[Feature Request] Add the matchID or another unique identifier to the replay
Hey,
this is not really a request for the s2protocol, but for the contents of a replay. Currently is quite hard to say determine that two or more replays are from the same match; all from a different match participant (player, observer, etc). There is no matchID in it, the matchtime is based on the users PC, gameloops can differ depending on when a player leaves a match (especially for team matches), etc... There must be a matchID somewhere in the Battlenet-universe for a match. Is it possible to include this in the replay or some other unique hash, to identify the match the replay belongs to?
Thanks and greetings,
Andy!
I think the PC vs server time is the key issue here. If any two replays with the same participants have overlapping time ranges we can assume that they are the same replay, but when user PC times are not in sync we run into problems. I've raised this issue with @koalaling in the past. I hope that they are able to make that addition in a future patch.
That said, the above approach still works 99% of the time since most people seem to sync their PC clocks to the internet. You could augment it further by also using the initData['lobbyState']['randomSeed']. It seems highly unlikely to me that two replays with a set of players will use the same 32 bit random seed. Even less likely if you require that those two games be within some reasonable time range of each other (to account for bad PC times).
If you use the random seed I would think it almost certain that you wouldn't get any false positives. False negatives could maybe be merged via a more manual process when they occur.
Hmm, thanks for the tip with the randomSeed, will check this the next days! Unfortunately, not everybody syncs his computertime with a timeserver. I checked three 2on2 matches to test it and every participant had a different time in it, especially because the time is in 100 nanoseconds, as you know ;) So you always have a few nanoseconds difference, even if you sync with a timeserver. Maybe this "gap" gets lost if you convert it to seconds and drop the nanoseconds... But because of rounding issues, there will be a second difference which will cause "another replay" :/ Maybe the randomSeed helps here, maybe in combination with other values like the map and/or playerList, as you mentioned!
The other thing you can do to help deal with this, is take the time and buffer it by a few min, Doing that seemed to really help me out. The reason your going to see a different time on every player is because they don't all save it at the same time, which is why i added like a 5 min buffer to my logic to weed them out.
But ya having a match id would be helpful, and save some guessing.

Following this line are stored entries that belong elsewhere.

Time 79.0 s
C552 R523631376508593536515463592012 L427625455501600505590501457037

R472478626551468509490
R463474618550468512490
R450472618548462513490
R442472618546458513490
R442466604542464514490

I agree that having a synced time in the replay would be fantastic. Next platform patch for them will almost certainly be more than a month out though so even if this gets included it won't be any time soon.
It doesn't matter that the times are not exact. The recorded time is the end of the game, use the game length to work backwards and get a start time. Then you can check replays for an overlap in start/end times and a common set of players. Even if a player's clock is off by 10 minutes there will still be overlap on a 15 minute game. See here.
@GraylinKim: Yeah, the randomSeed is the same in all replays for a my testmatches and different for all matches, so this seems to work! :) Thanks for that! I think I may combine it with the mapname and build a hash over it, so I have a unique identifier (per match)! But what is the randomSeed anyway? :)
The Starcraft II game engine is deterministic. Given the same inputs it will produce the exact same game every single time. That's how the replays work and why they can be so compact.
By basing all pseudo-random numbers in the game off of this fixed random seed the game client can generate the same exact random numbers in the replay as it did in the original game without having to record them all. Likewise for games with multiple clients (e.g. all ladder games), it allows each computer to roll random numbers independently without fear that the numbers will be different on computer A vs computer B.
Imagine for example that critter movement is based on random numbers. If the random numbers are not synced the critter will be in different locations on each client and a valid marine kill in one will be completely invalid in another one. This divergent game state is super deadly so they always make sure to sync on a random seed before starting any game.
Anyway, glad I could help.
Aaah, ok :) All clear now, thanks! Btw, I realized it a bit different. I didn't use the map name because this can be in the users language. So if a Korean and a German play together, my hash would be different, because for the German it's "Starstation" and for the Korean whatever it is in korean symbols ;) I used the players userIds + their toons + the random seed. This makes a semi-unique hash per match, which is ok to determine the rounds of a bestOfX match, but not OK to have a overall unique matchId replacement... Here's the code: https://github.com/TurtleEntertainment/aiur/blob/master/teSc2ReplayParser.py#L287 Thanks again and hopefully Blizzard / @koalaling can provide us with a matchId in the future!? :)
Just an FYI hotslogs.com uses random seed + player IDs to determine unique matches. Across millions of replays there were only a handful of duplicates with random seed by itself, so I think this is fine.